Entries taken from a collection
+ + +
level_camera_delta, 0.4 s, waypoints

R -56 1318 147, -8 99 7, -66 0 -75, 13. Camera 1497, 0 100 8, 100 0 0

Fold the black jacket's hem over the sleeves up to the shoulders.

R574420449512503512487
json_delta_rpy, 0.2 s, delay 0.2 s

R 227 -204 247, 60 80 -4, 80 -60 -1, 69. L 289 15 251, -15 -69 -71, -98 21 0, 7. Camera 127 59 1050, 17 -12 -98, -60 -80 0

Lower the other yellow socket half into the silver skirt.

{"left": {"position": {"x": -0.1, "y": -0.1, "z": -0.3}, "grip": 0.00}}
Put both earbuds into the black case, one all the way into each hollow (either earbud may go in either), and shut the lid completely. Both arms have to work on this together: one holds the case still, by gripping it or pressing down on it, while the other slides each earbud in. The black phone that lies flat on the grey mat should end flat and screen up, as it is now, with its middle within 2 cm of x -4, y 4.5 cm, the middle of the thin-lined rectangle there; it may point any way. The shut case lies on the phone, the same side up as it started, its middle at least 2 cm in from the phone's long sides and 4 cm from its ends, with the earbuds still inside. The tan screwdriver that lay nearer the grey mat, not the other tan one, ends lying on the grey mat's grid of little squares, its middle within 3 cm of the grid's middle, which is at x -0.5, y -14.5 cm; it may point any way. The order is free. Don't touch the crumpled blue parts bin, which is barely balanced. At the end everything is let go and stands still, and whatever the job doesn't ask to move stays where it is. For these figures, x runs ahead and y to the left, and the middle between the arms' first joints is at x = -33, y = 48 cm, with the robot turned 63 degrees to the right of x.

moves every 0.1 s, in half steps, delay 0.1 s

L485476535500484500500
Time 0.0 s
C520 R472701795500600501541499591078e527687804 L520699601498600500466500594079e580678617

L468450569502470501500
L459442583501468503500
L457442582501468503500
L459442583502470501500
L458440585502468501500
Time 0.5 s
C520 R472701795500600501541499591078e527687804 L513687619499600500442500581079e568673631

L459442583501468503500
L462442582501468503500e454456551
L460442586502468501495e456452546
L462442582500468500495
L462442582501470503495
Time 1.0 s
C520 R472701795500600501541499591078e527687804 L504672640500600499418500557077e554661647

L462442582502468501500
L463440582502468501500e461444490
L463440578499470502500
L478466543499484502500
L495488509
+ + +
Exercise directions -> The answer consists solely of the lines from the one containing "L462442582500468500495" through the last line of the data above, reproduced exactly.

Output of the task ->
L462442582500468500495
L462442582501470503495
Time 1.0 s
C520 R472701795500600501541499591078e527687804 L504672640500600499418500557077e554661647

L462442582502468501500
L463440582502468501500e461444490
L463440578499470502500
L478466543499484502500
L495488509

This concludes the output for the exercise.